The last three words do something foreign to my heart.

“Tell me what you need.”

She lifts her head and peers up at me. She’s soft and supple and totally submissive again. “Just you,” she murmurs. “Us. To be your slave tonight.”

“Hm.” I tip her chin up, drinking in her unconditional surrender like it’s the fuel that keeps me alive. The electricity sparks between us and a haze of filthy ideas flash through my head. “You definitely have a punishment coming for lying to me. But I’m going to feed you and make sure you’re all right first.”

Her eyes dilate, and her nipples poke through her red scoop-neck blouse. “I’m not hungry yet. Honestly. I just want to play.”

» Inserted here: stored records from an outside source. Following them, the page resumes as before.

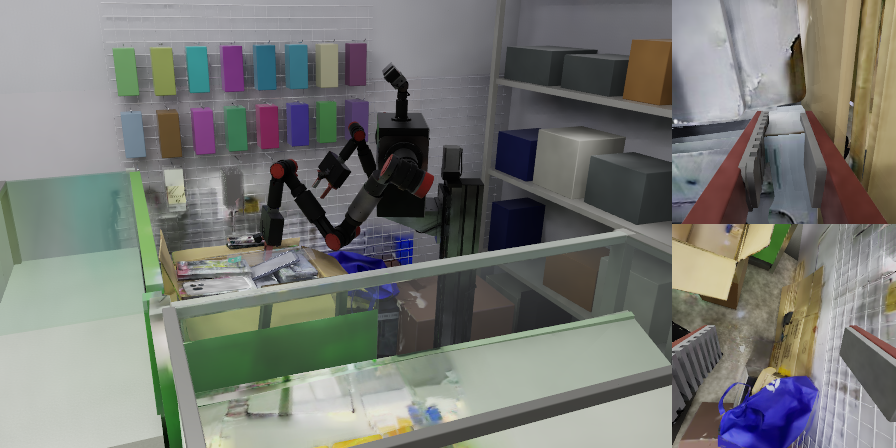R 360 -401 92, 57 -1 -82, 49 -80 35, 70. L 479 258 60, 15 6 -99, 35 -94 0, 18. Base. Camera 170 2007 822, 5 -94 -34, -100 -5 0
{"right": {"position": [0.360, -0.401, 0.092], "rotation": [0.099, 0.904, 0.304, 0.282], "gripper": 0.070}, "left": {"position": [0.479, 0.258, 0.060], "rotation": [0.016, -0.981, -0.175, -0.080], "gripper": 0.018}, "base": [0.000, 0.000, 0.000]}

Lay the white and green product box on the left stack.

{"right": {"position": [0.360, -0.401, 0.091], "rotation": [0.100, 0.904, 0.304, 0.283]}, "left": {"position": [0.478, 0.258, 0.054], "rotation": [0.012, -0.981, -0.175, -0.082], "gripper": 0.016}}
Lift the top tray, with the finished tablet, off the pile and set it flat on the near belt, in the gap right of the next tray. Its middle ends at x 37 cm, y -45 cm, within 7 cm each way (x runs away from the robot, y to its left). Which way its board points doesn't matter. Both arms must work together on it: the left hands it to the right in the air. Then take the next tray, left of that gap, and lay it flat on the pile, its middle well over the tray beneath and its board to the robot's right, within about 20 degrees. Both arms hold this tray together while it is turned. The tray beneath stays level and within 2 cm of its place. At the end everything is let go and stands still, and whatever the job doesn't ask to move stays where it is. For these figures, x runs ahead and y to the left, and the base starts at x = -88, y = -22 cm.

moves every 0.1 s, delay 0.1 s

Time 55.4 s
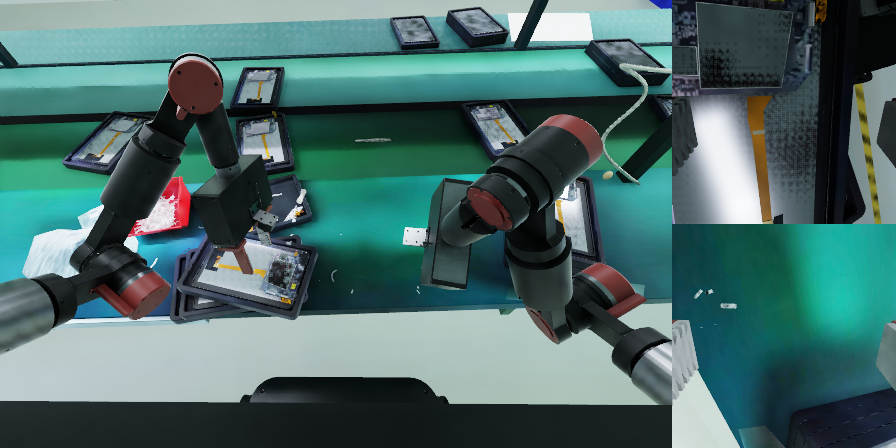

“Come here.” I take her hand and lead her into the bathroom where I turn on the shower. “Strip.”

She’s instantly eager, kicking off her heels, shimmying out of her top and slacks. I lean back against the counter to watch her bra and panties come off, my dick lengthening in my pants.

“Wash off your day, blossom. Take your time.”

“Yes, Master,” she murmurs, head bowed.

I marvel at my urge to kiss that bowed head. How affectionate she’s taught me to be in just a few short weeks. That first night at Black Light, after I broke her as I’d known I would, the urge to walk away—hell, to run away was so strong. But Maxim directed me back to her. Said I owned her now. That she was mine. And that weight, that responsibility felt so light and heavy at the same time. I’d never held a woman before that night. I’d fucked. I’d scened with some women, though I was new to the BDSM world. But Kayla curled up in a blanket in my arms, needed to be held, and it forever changed me.

Whatever it is that she calls up in me is what makes me unwilling to walk away. This relationship is impractical at best—probably unhealthy for her, yet I’m here for the seventh weekend, more invested in seeing her again than I am in my next breath.

I stay where I am and watch through the glass shower doors, enjoying the view for a bit, then head into the bedroom to prepare for our scene.